Eurozone inflation dipped as expected last month, falling further from the European Central Bank's target and providing yet another reason for the bank to slow down in removing stimulus. Inflation in the 19 countries sharing the euro slowed to 1.4 percent from 1.6 percent a month earlier, Eurostat said on Friday, another soft reading for an economy suffering its biggest slowdown since its debt crisis.
Although a moderation in energy price growth accounted for the bulk of the drop, underlying inflation, a key indicator for the ECB, also remained weak, ticking up only a touch and defying the bank's expectation for a more substantial rise.
Still, a pick-up in core inflation or prices excluding food and energy to 1.2 percent from 1.1 percent may be somewhat comforting for the ECB, as services costs are finally rising, suggesting that higher wages may be feeding through to consumer prices.
But the biggest worry for the ECB may now be the health of the bloc's economy, not monthly inflation readings.
The euro zone is barely growing this quarter and the ECB has already warned that risks are skewed to the downside, suggesting that more negative news may be in the pipeline.
Indeed, manufacturing in Germany, the bloc's biggest economy, contracted for the first time in more than four years in January, data showed on Friday, and the Bundesbank warned that its growth forecast may need to be slashed.

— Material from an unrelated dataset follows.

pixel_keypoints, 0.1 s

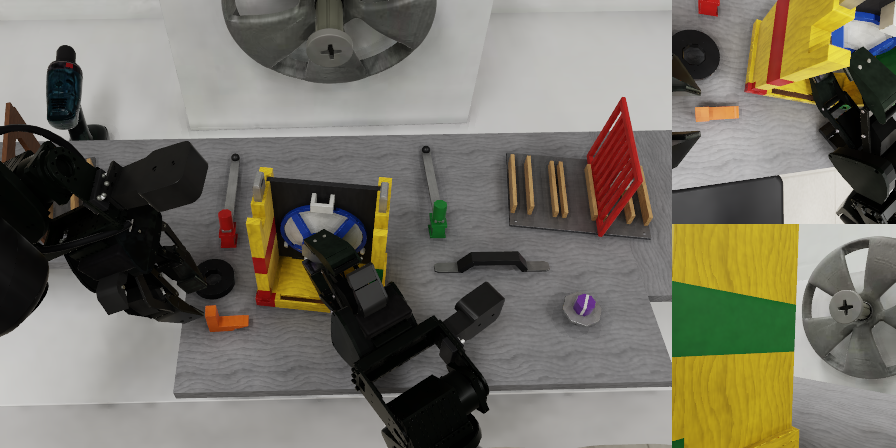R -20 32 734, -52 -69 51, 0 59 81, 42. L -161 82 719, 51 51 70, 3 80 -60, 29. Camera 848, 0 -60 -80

All the bad news suggests that the ECB's next move could be to provide further stimulus, having ended its unprecedented 2.6 trillion euro ($3 trillion) bond purchase scheme, known as quantitative easing, only weeks ago. While the bond purchases are unlikely to be restarted, the ECB is expected to provide banks with more cheap loans to keep credit flowing to the real economy, even during the downturn.